Una gran fotografía ocupaba una de las últimas hojas de la libreta. Una fotografía en blanco y negro, tirada en un papel brillante de calidad y sujeta a la página por cuatro ángulos de cartón. Una fotografía en la que los dos modelos, el hombre y la mujer dibujados, aparecían representados con un aspecto no menos impresionante que en los dibujos precedentes. Reconocí el estilo fotográfico de Keller, sus juegos de sombras y su técnica característica de utilizar el contraluz. Los dos personajes estaban desnudos, enlazados ante una gran ventana que se abría sobre las líneas de árboles de un parque. Los dos estaban de cara al objetivo; el hombre tenía a la mujer en sus brazos y ocultaba a medias el rostro en los cabellos desechos de su compañera, mezclando sus mechas negras con las claras de su amante. El vientre y los muslos de ésta caían de lleno en una mancha de luz. Los dibujos no habían mentido.
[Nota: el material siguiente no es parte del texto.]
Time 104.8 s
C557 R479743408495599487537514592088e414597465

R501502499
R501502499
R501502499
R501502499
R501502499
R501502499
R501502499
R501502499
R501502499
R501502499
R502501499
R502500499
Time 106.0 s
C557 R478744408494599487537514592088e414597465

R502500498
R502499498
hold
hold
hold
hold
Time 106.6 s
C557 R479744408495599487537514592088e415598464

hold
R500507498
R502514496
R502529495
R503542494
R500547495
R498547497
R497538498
Ninguna depresión marcaba el abdomen femenino, decididamente más liso que un canto rodado. Cerré el cuaderno, sin duda más confundido de lo que en verdad quería confesarme, y permanecí un instante en suspenso, como si tuviera todo el tiempo del mundo, preguntándome qué debía pensar de este descubrimiento.
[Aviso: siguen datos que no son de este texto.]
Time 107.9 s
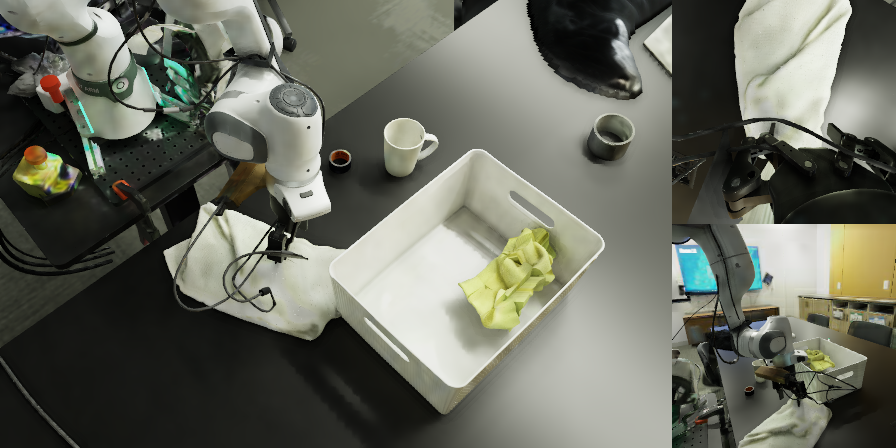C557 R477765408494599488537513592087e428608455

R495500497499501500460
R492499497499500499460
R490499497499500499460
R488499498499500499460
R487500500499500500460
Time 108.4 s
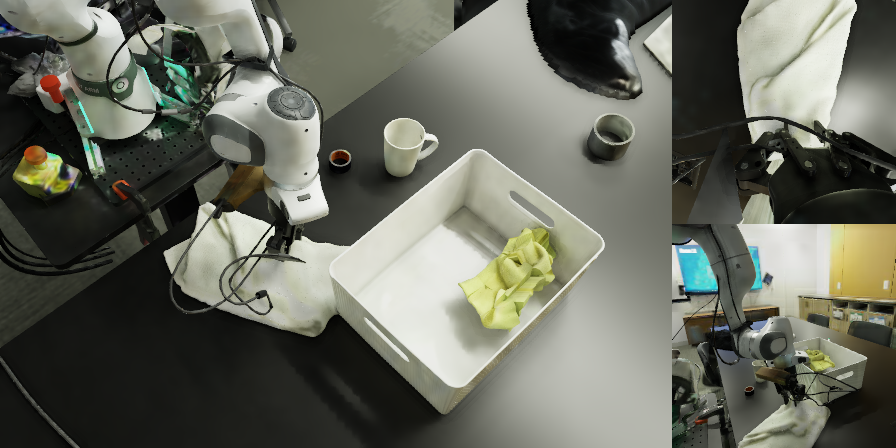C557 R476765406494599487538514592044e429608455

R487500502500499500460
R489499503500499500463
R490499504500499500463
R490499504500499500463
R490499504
Un poco a regañadientes, guardé el diario donde lo había encontrado y continué el registro. Había una maleta de metal que aún no había abierto. Una maleta grande con algunos arañazos, y un poco abollada también, acaso porque debía de haber viajado mucho. No estaba cerrada con llave. Contenía material fotográfico profesional: cámaras, lámparas potentes para la iluminación de interiores, un trípode, bidones de productos inflamables para el revelado… Y además, enterrada en medio de este material y pasando casi inadvertida entre los instrumentos de óptica, una especie de lente larga, del tipo de las que se deslizan en las ranuras de un arma de fuego. Cogí el instrumento y lo observé un instante. Pude leer el nombre del fabricante alemán Mánnlicher, una reputada fábrica de armamento. Me llevé la mira a los ojos. El aumento era tan enorme que no pude enfocarla bien en el espacio de la habitación. Fui a la ventana y durante unos instantes efectué algunos ajustes groseros que me permitieron juzgar mejor la eficacia del aparato. Según mis estimaciones, estaba hecho para alcanzar objetivos a muy larga distancia, a media milla, o tal vez más. En ningún caso era un instrumento de aficionado. Enardecido por este descubrimiento, volví a colocar la lente en su sitio y me puse a palpar y a golpear la caja de metal, persuadido de que ocultaba un doble fondo en el que encontraría las piezas de un fusil de asesino profesional. Pero mis esfuerzos fueron inútiles; no parecía que hubiera nada oculto en esta maleta.